There are plenty of married couples who like and love each other, who have deep-rooted feelings for each other, but they've reached a point in their marriages where they are unable to continue living together without fighting and neglect.

These are couples who keep trying and failing to save their marriages. They arrange romantic weekends to rebuild emotional bridges. At some point early on Friday evening or Saturday morning they have their first fight, and the romantic weekend turns into yet another nightmare. Voices are raised, tears are shed, one accuses the other of sabotaging good intentions. The couple will check out of their hotel and return home early with shredded nerves.

Or a husband might buy his wife a bunch of roses, she'll place them lovingly in a vase where they'll occupy center stage for an hour or so before an argument sees the roses ripped from the vase and tossed in the trash.

Or a couple might agree to find sitters for the kids while they go out for a meal and movie. Before the starters have been served, one or other partner says or does something that hurts the other and the meal will be finished in silence. The movie will be forgotten and the kids will be picked up early, both parents staring into space unable to speak with each other.

I have seen this behavior time and time again. Both partners want the marriage to work, both express love for their spouse, both are even willing to admit that they are to blame for a share of the marriage's problems, but it still doesn't work. The marriage is stuck in a loop of destructive behavior by both spouses.

Often, for religious or moral reasons, partners feel committed to the institution of marriage and they cannot stand the thought of friends, family and colleagues seeing their marriage fail. Defending the institution becomes more important than the happiness of either or both spouses. It's amazing the amount of hurt and misery that married people are willing to endure simply to present a united, married face to the world.

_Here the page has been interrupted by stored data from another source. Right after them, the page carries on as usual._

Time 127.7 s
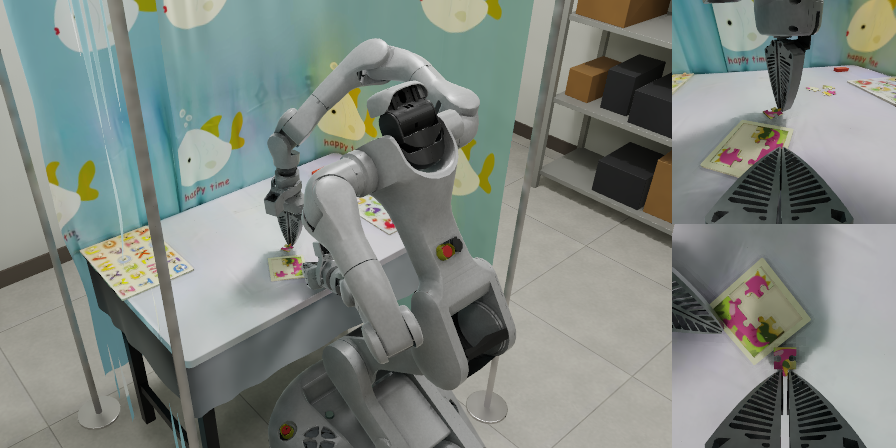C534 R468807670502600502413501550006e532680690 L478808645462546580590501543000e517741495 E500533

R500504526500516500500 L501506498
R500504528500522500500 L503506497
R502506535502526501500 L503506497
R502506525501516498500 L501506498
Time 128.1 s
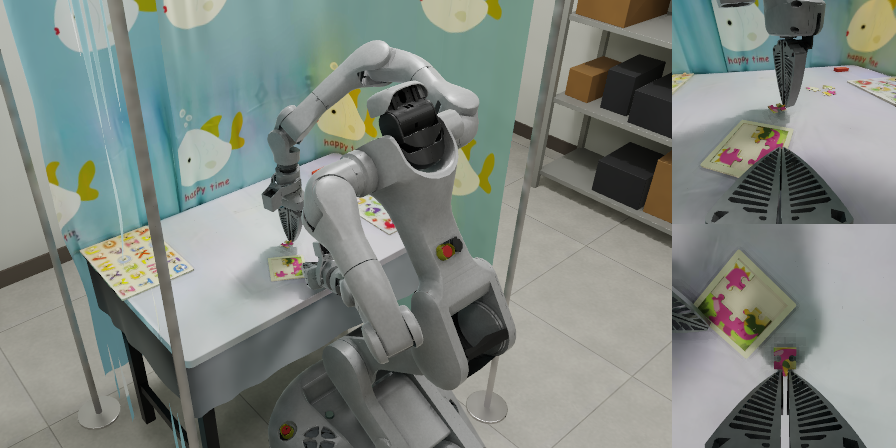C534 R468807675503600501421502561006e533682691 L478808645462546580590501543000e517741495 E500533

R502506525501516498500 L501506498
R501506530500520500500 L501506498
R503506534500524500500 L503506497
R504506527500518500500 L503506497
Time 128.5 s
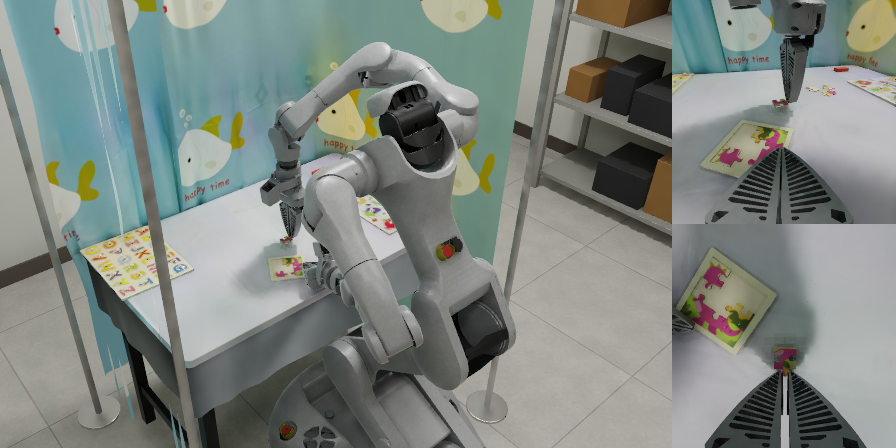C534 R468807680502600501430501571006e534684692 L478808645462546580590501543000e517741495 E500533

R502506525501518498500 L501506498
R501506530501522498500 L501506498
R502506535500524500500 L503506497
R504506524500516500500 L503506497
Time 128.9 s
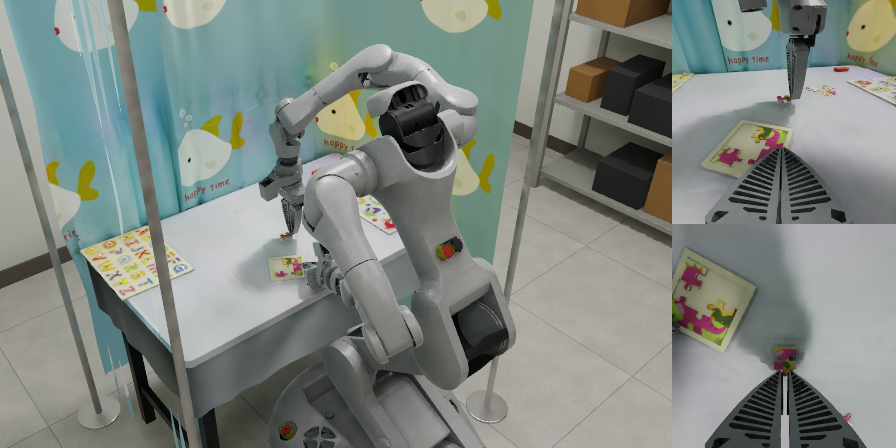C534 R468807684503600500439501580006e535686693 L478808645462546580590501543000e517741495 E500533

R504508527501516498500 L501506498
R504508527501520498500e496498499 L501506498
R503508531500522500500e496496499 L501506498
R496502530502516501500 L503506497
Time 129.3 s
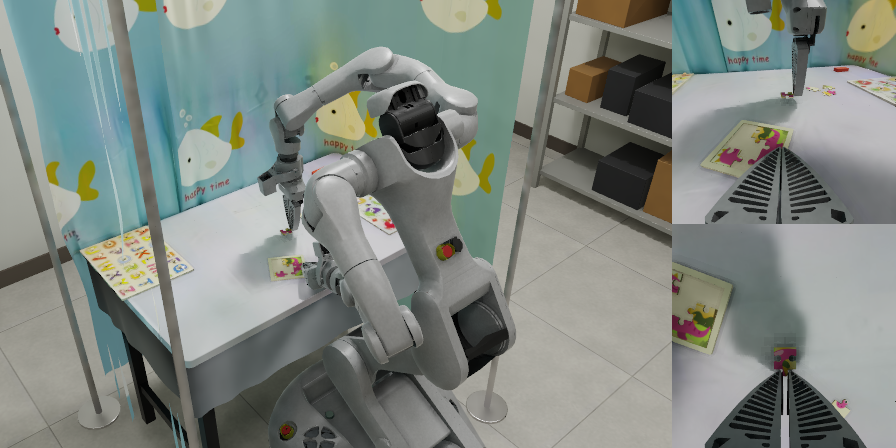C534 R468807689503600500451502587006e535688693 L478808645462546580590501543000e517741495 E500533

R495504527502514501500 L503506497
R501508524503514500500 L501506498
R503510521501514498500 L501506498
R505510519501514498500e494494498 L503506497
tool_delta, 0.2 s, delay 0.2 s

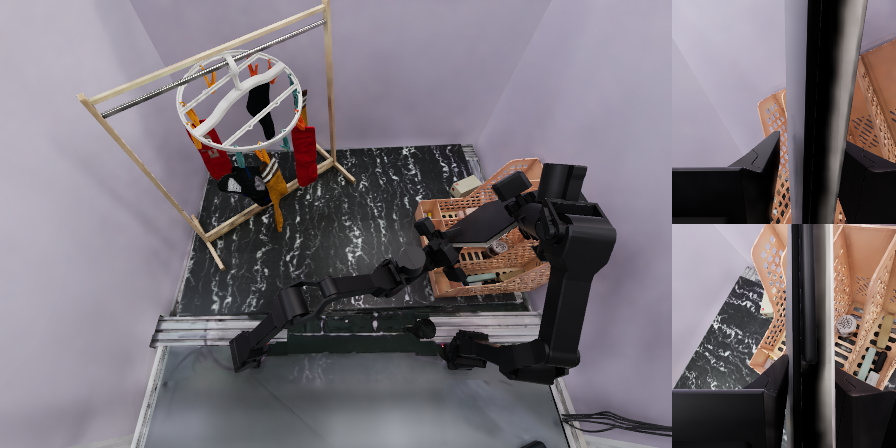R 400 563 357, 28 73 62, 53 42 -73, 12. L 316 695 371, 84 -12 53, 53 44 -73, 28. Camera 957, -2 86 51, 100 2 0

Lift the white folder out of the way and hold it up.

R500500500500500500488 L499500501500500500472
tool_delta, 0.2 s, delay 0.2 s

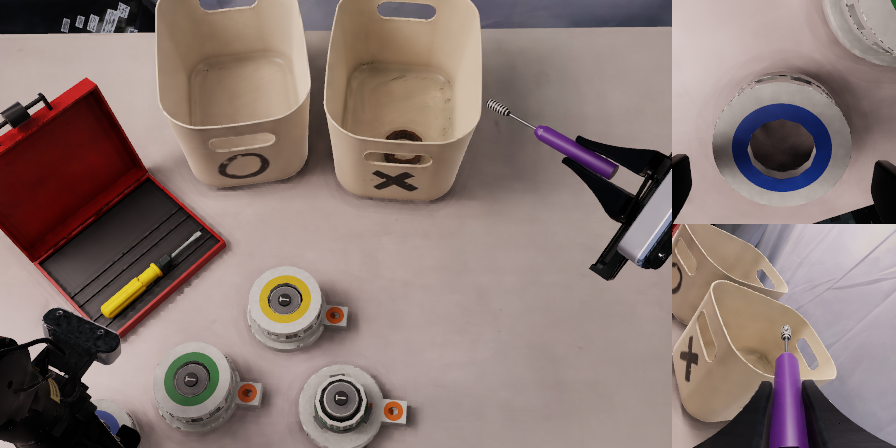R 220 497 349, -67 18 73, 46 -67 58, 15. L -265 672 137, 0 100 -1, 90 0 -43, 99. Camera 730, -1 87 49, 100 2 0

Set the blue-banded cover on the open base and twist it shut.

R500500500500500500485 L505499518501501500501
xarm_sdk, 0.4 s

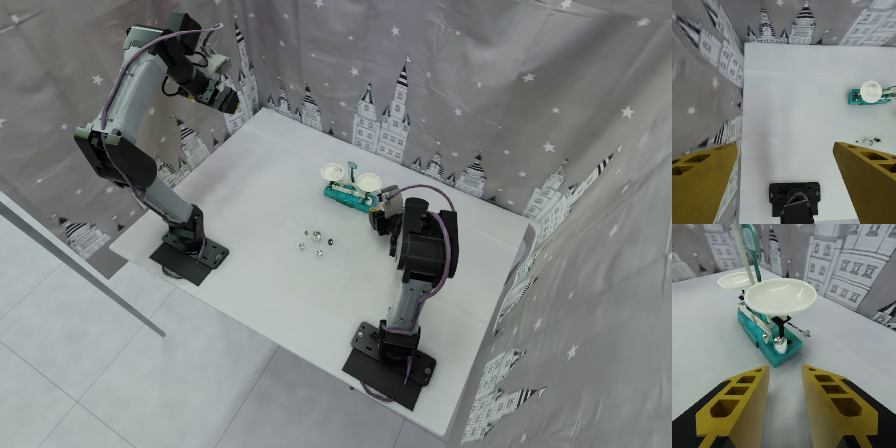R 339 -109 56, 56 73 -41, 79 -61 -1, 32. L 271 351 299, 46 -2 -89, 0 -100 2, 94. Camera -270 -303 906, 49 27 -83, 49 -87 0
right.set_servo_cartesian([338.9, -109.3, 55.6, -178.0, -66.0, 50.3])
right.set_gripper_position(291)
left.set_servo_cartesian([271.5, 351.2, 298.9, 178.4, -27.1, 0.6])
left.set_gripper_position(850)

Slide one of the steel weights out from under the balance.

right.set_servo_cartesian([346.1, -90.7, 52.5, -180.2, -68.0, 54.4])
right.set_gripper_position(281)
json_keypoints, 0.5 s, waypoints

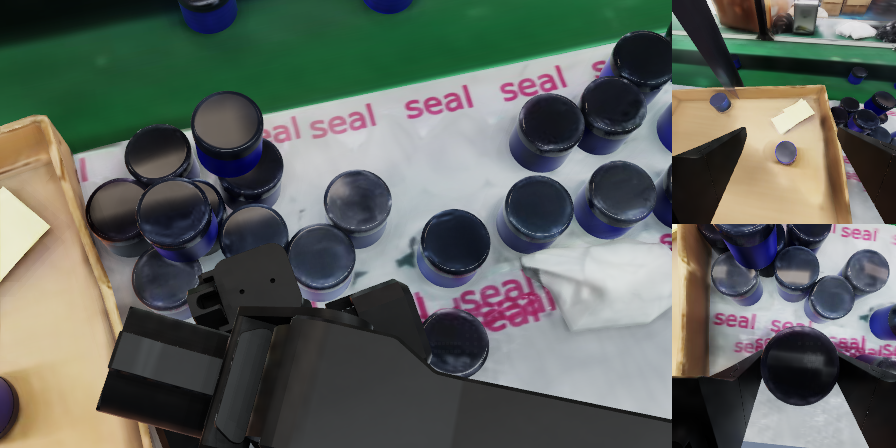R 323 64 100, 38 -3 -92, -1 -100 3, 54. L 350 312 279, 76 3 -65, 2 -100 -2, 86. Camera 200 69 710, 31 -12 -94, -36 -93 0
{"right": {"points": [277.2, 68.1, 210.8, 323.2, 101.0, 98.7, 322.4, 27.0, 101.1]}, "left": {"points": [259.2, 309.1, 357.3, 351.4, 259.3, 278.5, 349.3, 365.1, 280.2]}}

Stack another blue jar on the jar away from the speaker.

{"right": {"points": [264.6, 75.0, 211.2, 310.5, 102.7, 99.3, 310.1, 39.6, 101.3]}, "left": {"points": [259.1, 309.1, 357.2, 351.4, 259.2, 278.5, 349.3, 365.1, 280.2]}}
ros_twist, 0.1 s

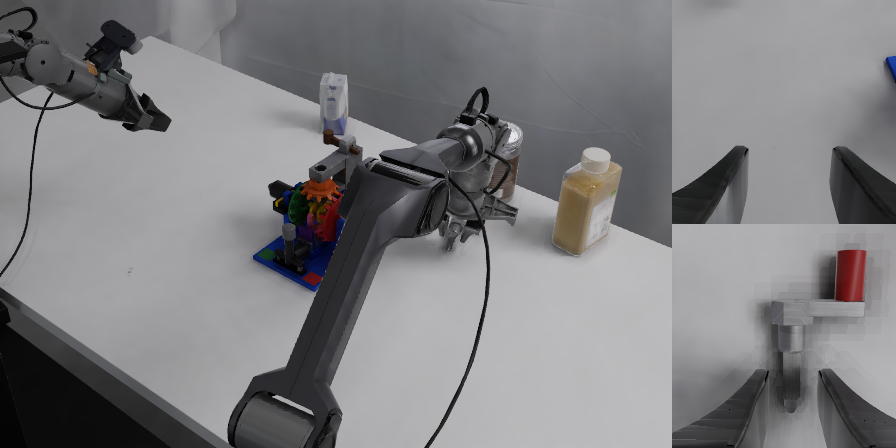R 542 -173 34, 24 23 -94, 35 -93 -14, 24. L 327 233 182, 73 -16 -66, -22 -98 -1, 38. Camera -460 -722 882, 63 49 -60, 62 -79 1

In other cases, couples accept any amount of torment and unhappiness in order to raise their children in a traditional family. A warring family in which mom and dad can't stand each other is seen by many as a better option than divorce. In such marriages, spouses tend to underestimate the damage that is being done to children, who know things are not right and who feel a responsibility to do what they can to keep their parents together. But this is too much responsibility for a child.

There are also cases, especially among older married couples, where divorce would upset too many routines, cause too much financial chaos, and create too much emotional turmoil. These folks ask: "What's it going to be like moving out of the big house where I raised the kids into a one-bedroom condo where I know no one?" It's a tough question to answer when you're in your 60s.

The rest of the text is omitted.